В сходном ключе, на сей раз по поводу трупов «юных женщин», обнаруженных в церкви Святого Лаврентия (мы к ним еще вернемся), коммунары обличают лицемерное поклонение идолам: «Девы, ангелы, Иисус — все это лишь прикрытие для преступлений. Народ будет им судьей. Он убивает католицизм, разоблачая его преступления»[1272]
.Гражданская бдительность: взор гражданина
В этих взаимоотношениях между гражданами и изображениями участвует еще третья сила — представительная власть, к которой косвенно апеллируют граждане. Внимание к знакам, считающимся неприемлемыми, — это еще и проявление бдительного гражданского надзора за делегатами суверенного народа. Посредством уничтожения ненавистных знаков иконоборцы контролируют верность новых властей изначальному смыслу революции. Но вмешиваясь в распоряжение политическими знаками и почестями, они становятся самопровозглашенной суверенной властью. Через несколько дней после революции 1830 года, 6 августа, в городе Туркуэн мэр, ставленник Бурбонов[1273]
, испытал это на себе, когда получил угрожающую бумагу, касающуюся герба Франции на фронтоне мэрии:Г-н мэр,
Если вы в течение суток не удалите подлые лилии с вашего дома и с вашей мэрии, все будет разгромлено и у вас, и в мэрии. Если не послушаетесь и немедленно не прикажете вашим полицейским завести трехцветные кокарды, им крышка. Долой мэра!

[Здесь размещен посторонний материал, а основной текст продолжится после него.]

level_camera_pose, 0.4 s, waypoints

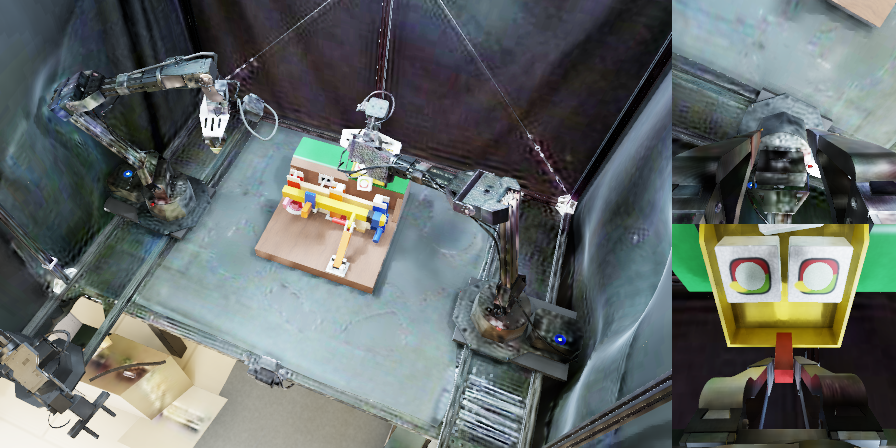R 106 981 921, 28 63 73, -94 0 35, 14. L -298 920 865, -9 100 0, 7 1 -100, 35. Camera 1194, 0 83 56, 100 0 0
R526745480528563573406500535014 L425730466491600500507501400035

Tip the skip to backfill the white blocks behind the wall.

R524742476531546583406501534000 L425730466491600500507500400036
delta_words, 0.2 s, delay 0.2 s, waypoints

Подпись: чернь. Исполняйте, что сказано[1274]
.«Чернь» — клеймо, вывернутое здесь наизнанку и примененное к суверенному народу, — использовано ради наибольшей ясности: предполагается, что такого приказа власть ослушаться не сможет. Авторы других обличительных писем пытаются, как и в 1814–1815 годах, прикрываясь верностью новейшим политическим веяниям, свести счеты с местными противниками и пригвоздить к позорному столбу того или иного мэра, который слишком медлит со сменой знаков власти[1275]

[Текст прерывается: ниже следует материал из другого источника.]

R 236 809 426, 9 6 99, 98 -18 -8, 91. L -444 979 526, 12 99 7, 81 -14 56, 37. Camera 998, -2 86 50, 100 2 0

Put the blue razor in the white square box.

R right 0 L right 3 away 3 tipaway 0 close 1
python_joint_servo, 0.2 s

. В конце августа 1830 года жандармы, еще сохранившие на мундирах пуговицы с лилиями, подверглись критике и даже нападениям во многих точках королевства, поскольку гражданам казалось, что у них крадут начавшуюся революцию[1276]. Петиции, направленные в палату депутатов и также требовавшие удаления бурбонских лилий, хотя звучали менее агрессивно, имели аналогичную функцию: бдительные граждане неусыпно следили за правительством, подозреваемым в предательстве.Те же механизмы пускаются в ход в феврале 1831 года, когда слухи о карлистском заговоре порождают иконоборческий кризис: суверенный народ вправе потребовать от своих представителей убрать из публичного пространства знаки, которые по-прежнему его засоряют; в противном случае он сам исполнит требуемое, а может быть, даже окажет физическое воздействие на предателей. Сходным образом в 1848 году иконоборцы опять-таки стремятся своими действиями привлечь внимание республиканских властей и обязать их визуально обозначить свой разрыв с прежним порядком. Иконоборчество служит залогом — пускай и не слишком серьезным — установления Республики по-настоящему демократической и социальной.

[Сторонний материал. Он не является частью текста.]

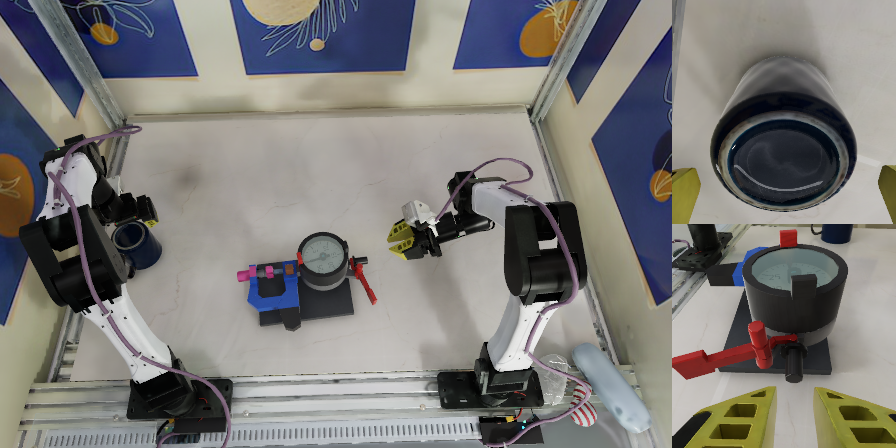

В этом отношении чрезвычайно показателен пример «бронзового коня» — лионской конной статуи Людовика XIV[1277]
. В 1848 году в Лионе, где память о Революции — и ее иконоборчестве — жива и актуальна, а социальный вопрос стоит как нельзя более остро и все опасаются начала гражданской войны, «бронзовый конь» на площади Белькур притягивает всеобщее внимание и становится яблоком раздора для групп, борющихся за власть и ведущих полемику по самым конкретным вопросам: труд, образование, праздники и публичное пространство, вооружение граждан и проч. Сразу же после Февральской революции в республиканские и демократические газеты начинают поступать гневные письма с требованием убрать надпись с цоколя статуи[1278]. Надпись эта содержала намек на снос ее предшественницы, уничтоженной в 1792 году, «во времена неправедные» (iniquis temporibus), и потому трактовалась как «оскорбление нашей первой Революции»[1279]. В тот момент еще не идет речи ни о том, чтобы уничтожить статую, ни даже о том, чтобы убрать ее с площади. Временные муниципальные власти ограничиваются ее косметическим преображением: на руку Людовику XIV повязывают трехцветное знамя, пьедестал красят розовой краской (белый вышел из моды), а надпись переписывают в революционном духе[1280]. Эта новая надпись превращает памятник королю в «собственность нации», республиканскую святыню (на одной из граней пьедестала красуется теперь «Свобода Равенство Братство») и предмет местной гордости («гениальное творение гражданина Лемо, лионского скульптора»).